Donald Trump has just regained the keys to the White House. Among them, a key with serious consequences for Canada: one that could block our trade.
For days, we have feared that he would use it to impose tariffs of 25% on our exports from day 1 of his presidency. Last night, he mentioned the date of February 1 for their entry into force. A respite? More of an uneasy truce.
The key is therefore within reach, ready to turn at the slightest whim. If “Tarrif Man” takes action within two weeks, the entire Quebec economy could falter.
Aluminum, aerospace, automobiles: pillars of our prosperity would collapse under the weight of these tariffs. According to the Legault government, at least 100,000 jobs are in danger.
Faced with this danger, Canada resembles a squirrel protecting its nuts from an American grizzly bear. Our dependence is blatant: three quarters of our exports end up in the United States.
And the worst? Our economy, too focused on consumption and real estate, sorely lacks the tools to survive a major trade war.
The chaos
The Bank of Canada predicted it in 2019: a tariff of 25%, and a guaranteed recession. GDP would fall by 6%. This would not be just an economic storm. It would be a tsunami.
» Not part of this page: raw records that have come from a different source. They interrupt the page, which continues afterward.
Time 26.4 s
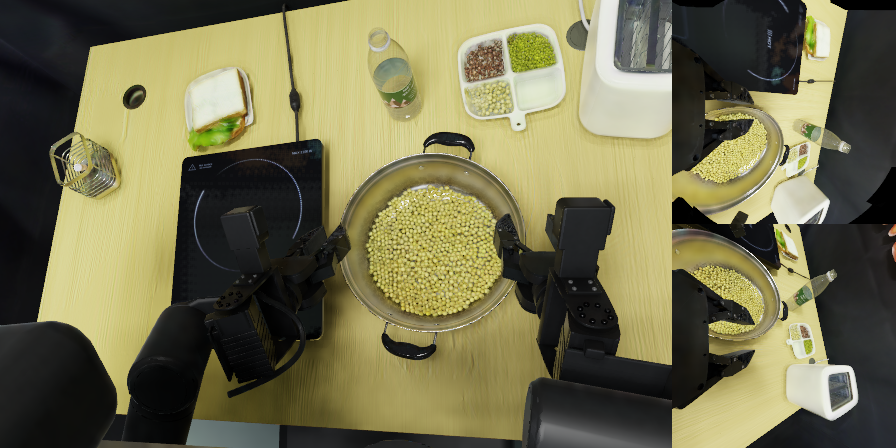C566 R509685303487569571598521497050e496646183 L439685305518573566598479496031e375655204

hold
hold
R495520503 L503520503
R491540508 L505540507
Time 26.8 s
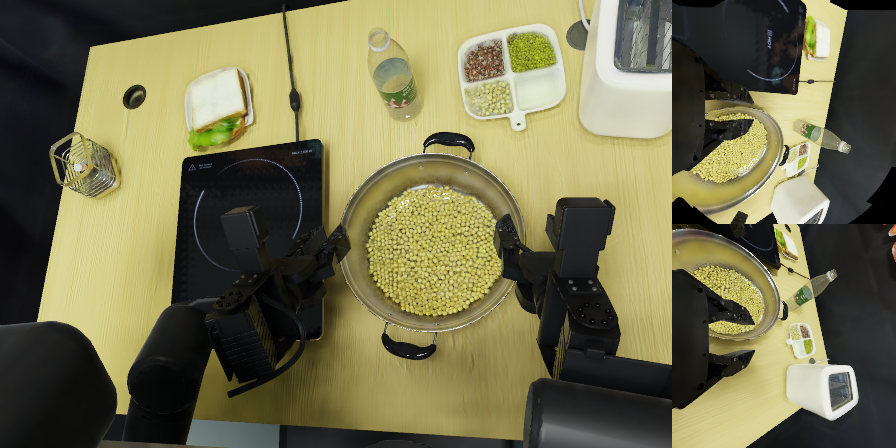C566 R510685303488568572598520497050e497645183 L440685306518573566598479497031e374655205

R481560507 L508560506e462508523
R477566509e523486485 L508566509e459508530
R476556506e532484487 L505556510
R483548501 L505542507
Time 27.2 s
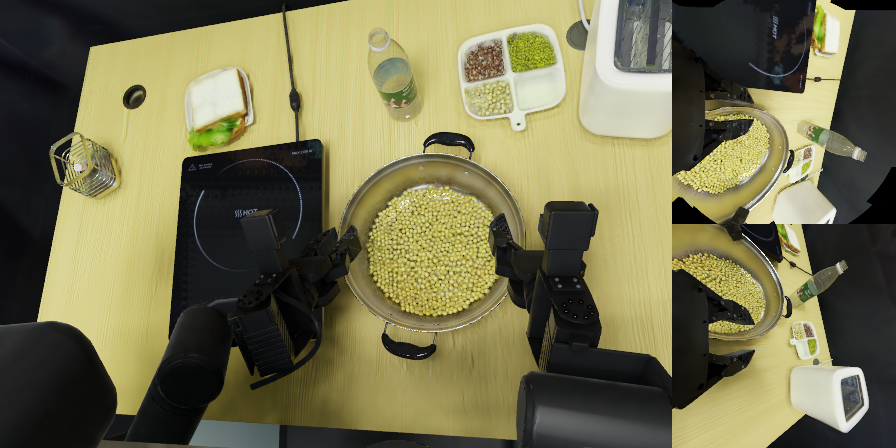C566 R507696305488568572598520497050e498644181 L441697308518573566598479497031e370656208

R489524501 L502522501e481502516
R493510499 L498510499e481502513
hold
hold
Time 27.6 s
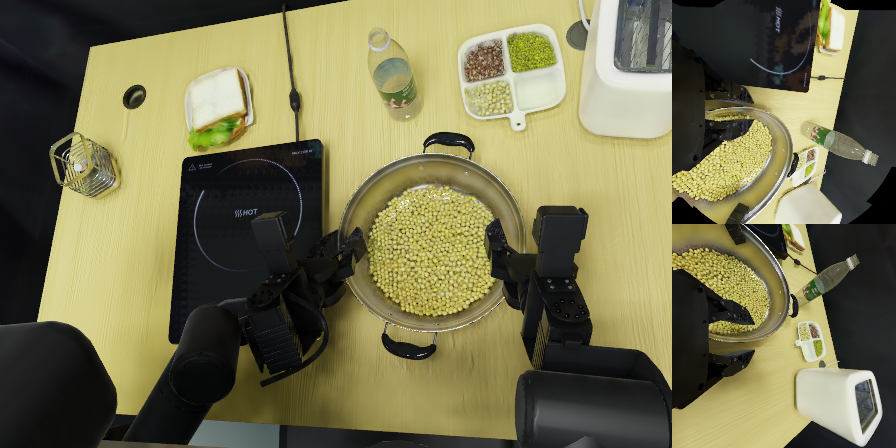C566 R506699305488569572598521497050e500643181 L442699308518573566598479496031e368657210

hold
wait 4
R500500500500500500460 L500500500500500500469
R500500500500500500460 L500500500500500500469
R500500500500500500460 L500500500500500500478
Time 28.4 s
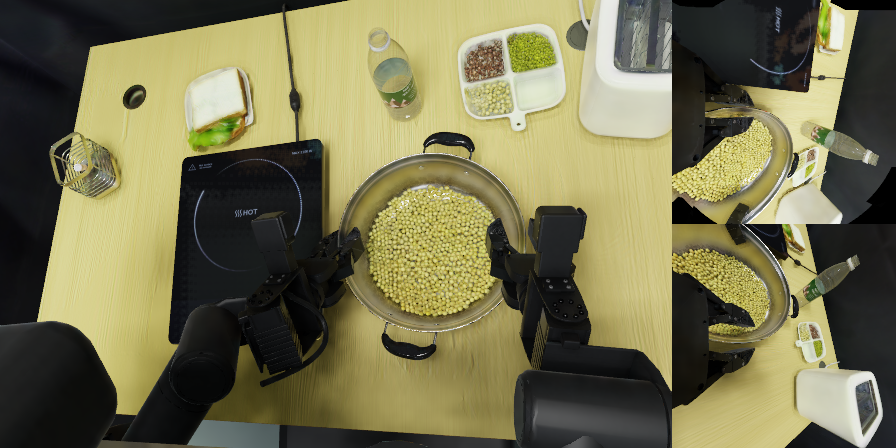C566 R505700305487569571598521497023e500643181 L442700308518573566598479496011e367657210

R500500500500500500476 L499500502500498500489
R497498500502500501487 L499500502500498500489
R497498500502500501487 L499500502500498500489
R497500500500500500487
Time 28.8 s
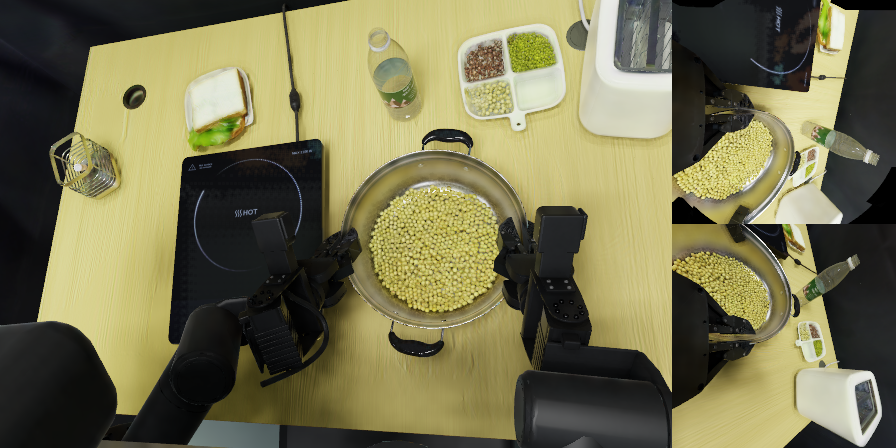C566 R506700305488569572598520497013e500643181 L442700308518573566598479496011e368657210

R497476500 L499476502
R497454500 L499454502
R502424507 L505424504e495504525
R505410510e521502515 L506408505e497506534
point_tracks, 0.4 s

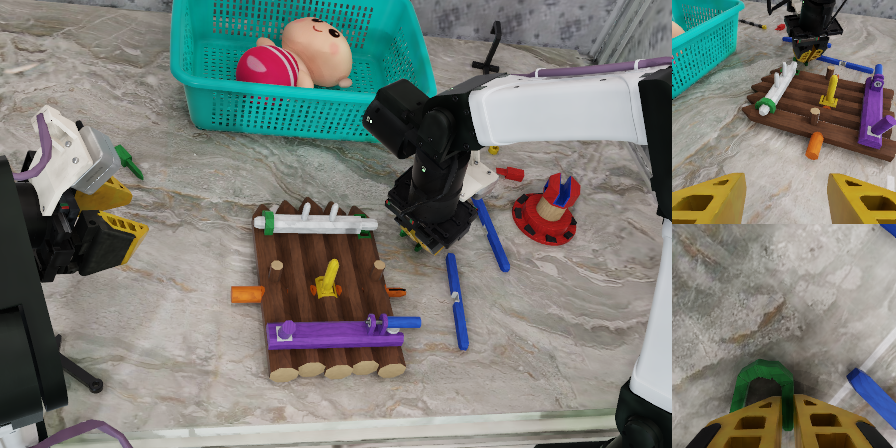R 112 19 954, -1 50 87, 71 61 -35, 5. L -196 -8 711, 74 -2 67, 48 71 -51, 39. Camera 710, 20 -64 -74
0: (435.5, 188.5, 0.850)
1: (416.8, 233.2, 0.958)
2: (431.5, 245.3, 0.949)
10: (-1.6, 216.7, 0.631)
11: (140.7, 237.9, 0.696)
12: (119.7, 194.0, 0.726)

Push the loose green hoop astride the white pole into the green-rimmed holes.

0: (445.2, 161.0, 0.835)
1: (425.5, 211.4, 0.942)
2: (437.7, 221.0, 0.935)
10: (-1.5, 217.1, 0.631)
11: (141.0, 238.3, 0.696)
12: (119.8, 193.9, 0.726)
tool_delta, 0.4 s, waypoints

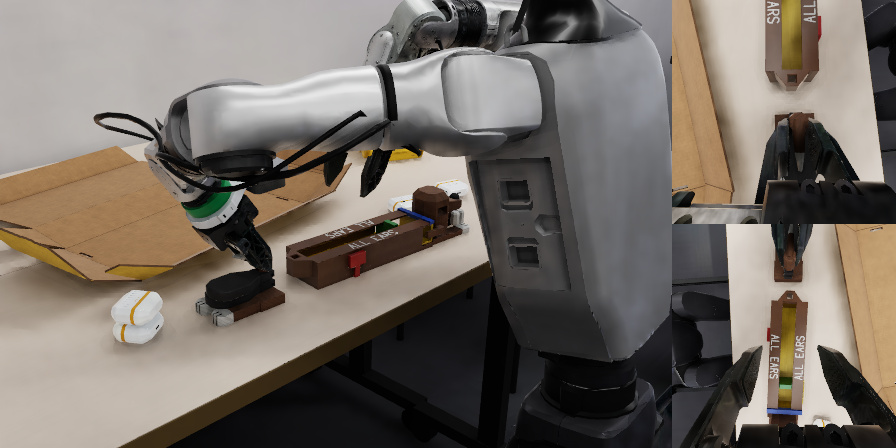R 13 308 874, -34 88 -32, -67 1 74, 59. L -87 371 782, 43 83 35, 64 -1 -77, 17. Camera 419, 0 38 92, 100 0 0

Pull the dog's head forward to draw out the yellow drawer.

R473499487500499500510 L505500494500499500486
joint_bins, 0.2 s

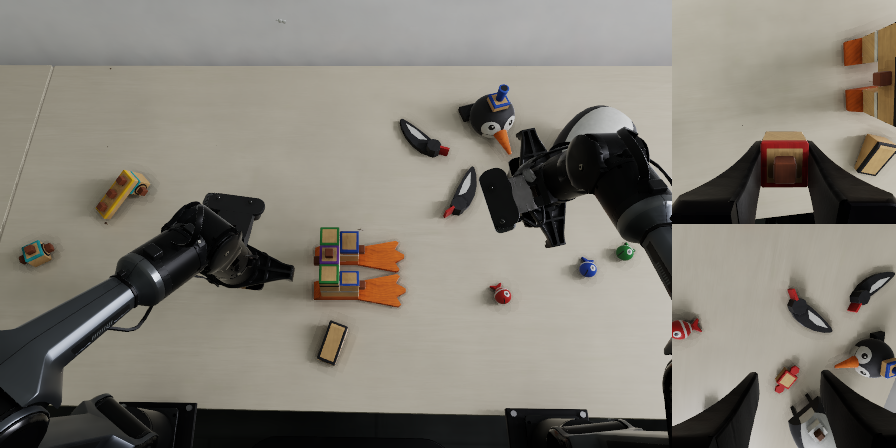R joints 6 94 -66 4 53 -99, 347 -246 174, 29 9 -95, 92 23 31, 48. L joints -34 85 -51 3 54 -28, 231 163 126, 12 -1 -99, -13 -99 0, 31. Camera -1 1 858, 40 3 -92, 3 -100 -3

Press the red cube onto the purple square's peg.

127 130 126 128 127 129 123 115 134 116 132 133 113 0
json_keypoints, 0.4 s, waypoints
The crisis would surpass all previous recessions except the temporary shock of the pandemic. Exports in free fall, Canadian dollar in disarray, frozen investments, paralyzed job market: widespread economic chaos.
And that’s not all. According to the Canadian Federation of Independent Business, 65% of SMEs would raise their prices to survive. Already find your grocery basket too expensive? Prepare for worse.
Dangerous game
So what to do? The Trudeau government plans to respond with reciprocal tariffs. The idea is tempting: a blow for a blow, an eye for an eye, a tooth for a tooth. But it would be a dangerous game.
-Each tariff would trigger a cascade of additional costs for Quebecers. Orange juice, construction materials, cars: everything would become more expensive. An infernal spiral.
With public finances weakened by years of excessive spending, Ottawa would have difficulty supporting sectors in crisis.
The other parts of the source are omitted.